Cameron posturing on ‘Brexit’ to woo Euroskeptics
The annual Conservative Party conference opened in Manchester on Sunday. British Prime Minister David Cameron has again refused to rule out leaving the EU if certain reforms aren't made, but added that “in the end it is going to be for the British public to decide.” Meanwhile, the EU is adamant one country cannot dictate to the whole Union.
RT: What do you make of the latest David Cameron statements, and their timing?
Neil Clark: I think the timing of these latest statements by David Cameron is very important, because it is the start this week of the Conservative Party conference.And what David Cameron has got to do is to convince the Euroskeptics in his party - and probably the majority of the Conservatives gathering this week for the conference are Euroskeptics, the MPs - he’s got to convince them that he is going to get some serious concessions, and he is going to be talking tough. So that is why he has come up with this speech now. It is more aimed at his own party to convince them that he means business. I think it’s basically posturing what he is doing; it is all very vague.

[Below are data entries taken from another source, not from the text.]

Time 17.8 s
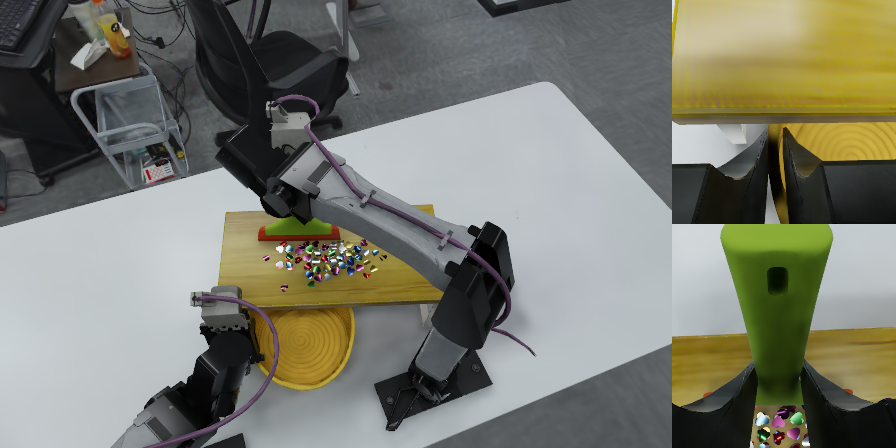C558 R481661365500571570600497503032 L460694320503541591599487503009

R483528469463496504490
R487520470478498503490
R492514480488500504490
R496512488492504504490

We’re told that he is trying to get these very important concessions from Brussels, but we don’t know what they are. Peter Oborne, a leading political writer this week said that he had a reliable source who is saying that George Osborne, the Chancellor of the Exchequer, who is in charge of renegotiations has been going around European capitals and he has surprised European leaders and European figures by not having very strong demands at all, not demanding much from the EU. So this is surprising people in Europe that they don’t seem to know what the British government actually wants. And that backs up the case for saying that in fact this is all cosmetic. Cameron’s strategy appears to be: talk tough at home, say he is going to go into Europe, get lots of concessions, get some cosmetic changes, which aren’t really that important, try and sell them to his party and then say: ‘Look, I’ve got some concessions from Brussels, back me in the campaign to stay in.’ So I think he is posturing when he says that he can still pull out; I think this is more to do with trying to keep his Euroskeptic Conservative MPs and Conservative members on board.
RT: You said that Cameron wants to get some concessions from Brussels. So what are they about? Will it be easy for him to achieve that?

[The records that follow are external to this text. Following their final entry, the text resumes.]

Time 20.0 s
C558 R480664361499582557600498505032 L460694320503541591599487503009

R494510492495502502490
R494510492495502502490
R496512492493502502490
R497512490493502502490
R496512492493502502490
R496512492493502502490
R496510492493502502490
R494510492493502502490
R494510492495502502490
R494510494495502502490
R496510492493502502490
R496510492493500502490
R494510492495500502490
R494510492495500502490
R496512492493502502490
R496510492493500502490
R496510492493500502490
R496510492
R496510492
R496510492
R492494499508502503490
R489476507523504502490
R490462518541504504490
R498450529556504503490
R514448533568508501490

NC: Cameron said at the beginning he wanted to have fundamental changes, fundamental concessions, and that would mean of course a fundamental change in Britain’s position with Europe, and would mean we’re claiming sovereign powers back to Westminster, renegotiating treaties, but that is not any of that at all. The EU made it clear that they are not going to do that. Cameron has been talking tough, and he is not going to get those concessions, and he’s not even asking for them. On the one hand, he is saying one thing to Euroskeptics at home, because of course you have also have to factor in not just his Euroskeptic Conservative MPs; there is UKIP which of course wants Britain to leave the EU.

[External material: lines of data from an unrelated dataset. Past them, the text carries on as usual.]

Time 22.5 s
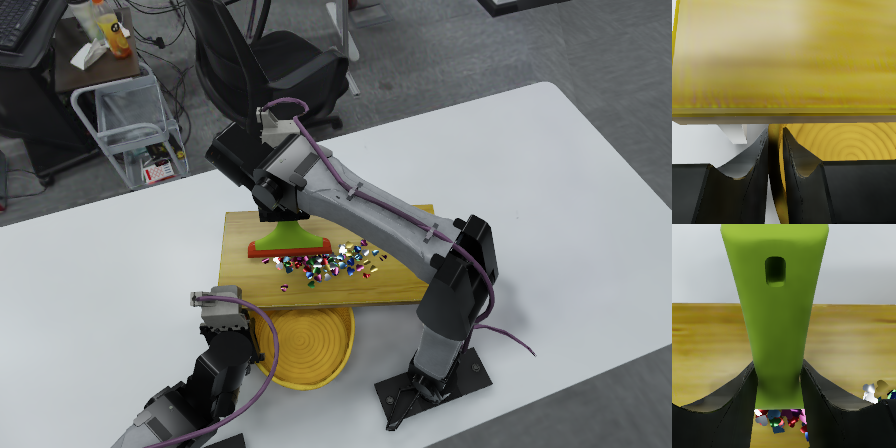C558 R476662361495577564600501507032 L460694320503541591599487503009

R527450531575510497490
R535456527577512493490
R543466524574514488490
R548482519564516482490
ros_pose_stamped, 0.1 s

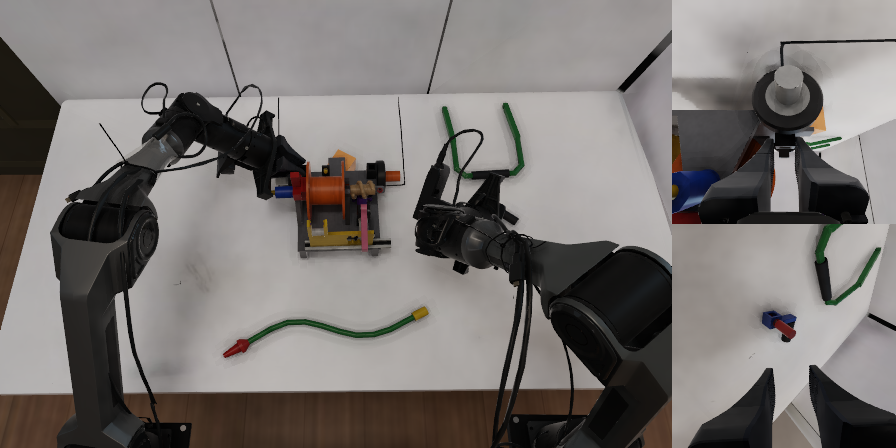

He’s got to kind of talk tough, because he is still worried about the UKIP factor, and the threat of UKIP. On the other hand, it is clear that the EU is not going to give these kinds of radical concessions. So what we are going to get – we’re getting a bit of a game here, a bit of a PR exercise – Cameron will get some minor concessions which he will then sell as major concessions... I don’t think that the strategy of Cameron is going to work, because the Euroskeptics are not going to be satisfied with modest concessions.